Many questions remain about the seizure, which Yemen said also included small arms ammunition, ground-to-ground rockets, explosives, military-grade binoculars and more.

Neither Yemen nor the United States has fully described the boarding of the dhow, including how it was detected or the precise roles of the security services and vessels that were involved. The dhow’s shipping documents, if they exist, have also not been made public, nor has any information obtained from the vessel’s navigation devices, logbooks or charts.

The seizure follows past joint operations by Yemen and the United States, including American Navy Tomahawk missile strikes against reputed Al Qaeda encampments in 2009 about which the governments issued false or misleading statements.
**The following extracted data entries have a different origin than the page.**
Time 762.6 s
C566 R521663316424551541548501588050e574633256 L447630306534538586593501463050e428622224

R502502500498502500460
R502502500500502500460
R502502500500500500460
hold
Investigations by members of the Yemeni Parliament and by Amnesty International later found that in one of those attacks, many civilians had been killed by American-made BLU-97 cluster munitions. The United States has not taken responsibility for the deaths or fully acknowledged its role, raising questions about the Pentagon’s honesty and transparency regarding its security collaboration with Yemen.

The antiaircraft missiles, as shown, included missile tubes and battery units, but not the trigger assemblies, known as grip stocks, necessary to fire the weapons.

The Yemeni authorities said they believed the missiles were destined for the rebels, known as the Huthis, who control a de facto statelet in northwestern Yemen, along the Saudi border. They also have a growing following, and are widely viewed as a threat to Yemen’s efforts to build a more unified nation after the uprising and political crisis of 2011.

The Huthis fought an intermittent guerrilla war against the Yemeni government from 2004 to 2010, gaining combat experience and building up supplies, including munitions obtained from Yemen’s corrupt military. They also briefly fought the Saudi military. Yemen has a vast supply of unregulated weapons and is a hub of regional arms trading.

The Huthis are Zaydis, followers of a variant of Shiite Islam, and they make up about a quarter of Yemen’s population. That sectarian affiliation — however distant — with Iran’s mainstream Shiite population has been the basis for repeated accusations of Iranian influence over the Huthis. Iran’s support appears to be ideological rather than military, and its extent is unclear.

C. J. Chivers reported from the United States and Robert F. Worth from Washington.